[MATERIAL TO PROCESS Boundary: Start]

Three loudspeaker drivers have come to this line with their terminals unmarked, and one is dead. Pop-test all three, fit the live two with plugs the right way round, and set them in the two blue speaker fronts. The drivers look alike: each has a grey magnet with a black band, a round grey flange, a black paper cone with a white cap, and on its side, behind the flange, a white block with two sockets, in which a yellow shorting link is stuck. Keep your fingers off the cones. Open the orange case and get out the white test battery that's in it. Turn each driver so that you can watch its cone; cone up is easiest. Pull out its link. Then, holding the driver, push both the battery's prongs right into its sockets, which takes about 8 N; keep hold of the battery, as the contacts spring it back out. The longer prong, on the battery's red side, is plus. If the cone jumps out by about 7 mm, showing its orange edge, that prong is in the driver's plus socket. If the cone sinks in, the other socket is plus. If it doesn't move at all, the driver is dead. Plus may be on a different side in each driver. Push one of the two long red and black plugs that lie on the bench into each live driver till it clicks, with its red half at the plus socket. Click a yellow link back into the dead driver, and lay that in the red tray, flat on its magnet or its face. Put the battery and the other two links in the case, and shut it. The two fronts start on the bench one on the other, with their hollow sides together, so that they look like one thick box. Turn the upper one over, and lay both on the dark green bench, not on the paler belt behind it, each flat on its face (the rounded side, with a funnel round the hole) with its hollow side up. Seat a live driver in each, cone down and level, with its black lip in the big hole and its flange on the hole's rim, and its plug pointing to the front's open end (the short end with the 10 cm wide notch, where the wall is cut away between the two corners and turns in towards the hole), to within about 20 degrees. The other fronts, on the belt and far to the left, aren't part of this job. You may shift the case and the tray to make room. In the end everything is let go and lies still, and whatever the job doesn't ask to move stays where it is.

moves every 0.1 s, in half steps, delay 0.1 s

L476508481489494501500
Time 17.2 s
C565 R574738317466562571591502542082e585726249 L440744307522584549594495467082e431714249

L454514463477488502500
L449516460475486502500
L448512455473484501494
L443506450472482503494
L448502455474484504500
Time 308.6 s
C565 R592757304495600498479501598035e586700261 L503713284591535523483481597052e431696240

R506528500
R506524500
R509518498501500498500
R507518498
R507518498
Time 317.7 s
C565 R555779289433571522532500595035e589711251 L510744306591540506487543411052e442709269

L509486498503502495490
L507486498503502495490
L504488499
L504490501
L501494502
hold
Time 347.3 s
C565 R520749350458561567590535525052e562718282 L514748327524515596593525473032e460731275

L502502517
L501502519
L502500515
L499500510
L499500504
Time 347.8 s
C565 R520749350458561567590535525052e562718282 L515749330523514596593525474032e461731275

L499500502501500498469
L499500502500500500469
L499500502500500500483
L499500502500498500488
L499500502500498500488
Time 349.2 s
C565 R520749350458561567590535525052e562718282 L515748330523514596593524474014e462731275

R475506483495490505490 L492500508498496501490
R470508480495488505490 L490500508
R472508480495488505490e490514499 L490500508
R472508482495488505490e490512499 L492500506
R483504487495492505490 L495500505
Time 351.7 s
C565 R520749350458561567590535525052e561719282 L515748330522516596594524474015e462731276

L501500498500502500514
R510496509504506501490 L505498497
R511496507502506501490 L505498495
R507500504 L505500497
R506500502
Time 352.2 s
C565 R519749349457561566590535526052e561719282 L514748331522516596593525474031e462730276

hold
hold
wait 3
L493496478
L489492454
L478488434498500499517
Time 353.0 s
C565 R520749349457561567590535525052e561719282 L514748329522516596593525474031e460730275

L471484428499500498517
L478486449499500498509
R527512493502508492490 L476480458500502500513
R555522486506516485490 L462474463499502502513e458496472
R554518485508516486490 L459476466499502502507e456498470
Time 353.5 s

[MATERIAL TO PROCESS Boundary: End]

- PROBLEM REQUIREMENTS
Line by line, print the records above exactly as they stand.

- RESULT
Three loudspeaker drivers have come to this line with their terminals unmarked, and one is dead. Pop-test all three, fit the live two with plugs the right way round, and set them in the two blue speaker fronts. The drivers look alike: each has a grey magnet with a black band, a round grey flange, a black paper cone with a white cap, and on its side, behind the flange, a white block with two sockets, in which a yellow shorting link is stuck. Keep your fingers off the cones. Open the orange case and get out the white test battery that's in it. Turn each driver so that you can watch its cone; cone up is easiest. Pull out its link. Then, holding the driver, push both the battery's prongs right into its sockets, which takes about 8 N; keep hold of the battery, as the contacts spring it back out. The longer prong, on the battery's red side, is plus. If the cone jumps out by about 7 mm, showing its orange edge, that prong is in the driver's plus socket. If the cone sinks in, the other socket is plus. If it doesn't move at all, the driver is dead. Plus may be on a different side in each driver. Push one of the two long red and black plugs that lie on the bench into each live driver till it clicks, with its red half at the plus socket. Click a yellow link back into the dead driver, and lay that in the red tray, flat on its magnet or its face. Put the battery and the other two links in the case, and shut it. The two fronts start on the bench one on the other, with their hollow sides together, so that they look like one thick box. Turn the upper one over, and lay both on the dark green bench, not on the paler belt behind it, each flat on its face (the rounded side, with a funnel round the hole) with its hollow side up. Seat a live driver in each, cone down and level, with its black lip in the big hole and its flange on the hole's rim, and its plug pointing to the front's open end (the short end with the 10 cm wide notch, where the wall is cut away between the two corners and turns in towards the hole), to within about 20 degrees. The other fronts, on the belt and far to the left, aren't part of this job. You may shift the case and the tray to make room. In the end everything is let go and lies still, and whatever the job doesn't ask to move stays where it is.

moves every 0.1 s, in half steps, delay 0.1 s

L476508481489494501500
Time 17.2 s
C565 R574738317466562571591502542082e585726249 L440744307522584549594495467082e431714249

L454514463477488502500
L449516460475486502500
L448512455473484501494
L443506450472482503494
L448502455474484504500
Time 308.6 s
C565 R592757304495600498479501598035e586700261 L503713284591535523483481597052e431696240

R506528500
R506524500
R509518498501500498500
R507518498
R507518498
Time 317.7 s
C565 R555779289433571522532500595035e589711251 L510744306591540506487543411052e442709269

L509486498503502495490
L507486498503502495490
L504488499
L504490501
L501494502
hold
Time 347.3 s
C565 R520749350458561567590535525052e562718282 L514748327524515596593525473032e460731275

L502502517
L501502519
L502500515
L499500510
L499500504
Time 347.8 s
C565 R520749350458561567590535525052e562718282 L515749330523514596593525474032e461731275

L499500502501500498469
L499500502500500500469
L499500502500500500483
L499500502500498500488
L499500502500498500488
Time 349.2 s
C565 R520749350458561567590535525052e562718282 L515748330523514596593524474014e462731275

R475506483495490505490 L492500508498496501490
R470508480495488505490 L490500508
R472508480495488505490e490514499 L490500508
R472508482495488505490e490512499 L492500506
R483504487495492505490 L495500505
Time 351.7 s
C565 R520749350458561567590535525052e561719282 L515748330522516596594524474015e462731276

L501500498500502500514
R510496509504506501490 L505498497
R511496507502506501490 L505498495
R507500504 L505500497
R506500502
Time 352.2 s
C565 R519749349457561566590535526052e561719282 L514748331522516596593525474031e462730276

hold
hold
wait 3
L493496478
L489492454
L478488434498500499517
Time 353.0 s
C565 R520749349457561567590535525052e561719282 L514748329522516596593525474031e460730275

L471484428499500498517
L478486449499500498509
R527512493502508492490 L476480458500502500513
R555522486506516485490 L462474463499502502513e458496472
R554518485508516486490 L459476466499502502507e456498470
Time 353.5 s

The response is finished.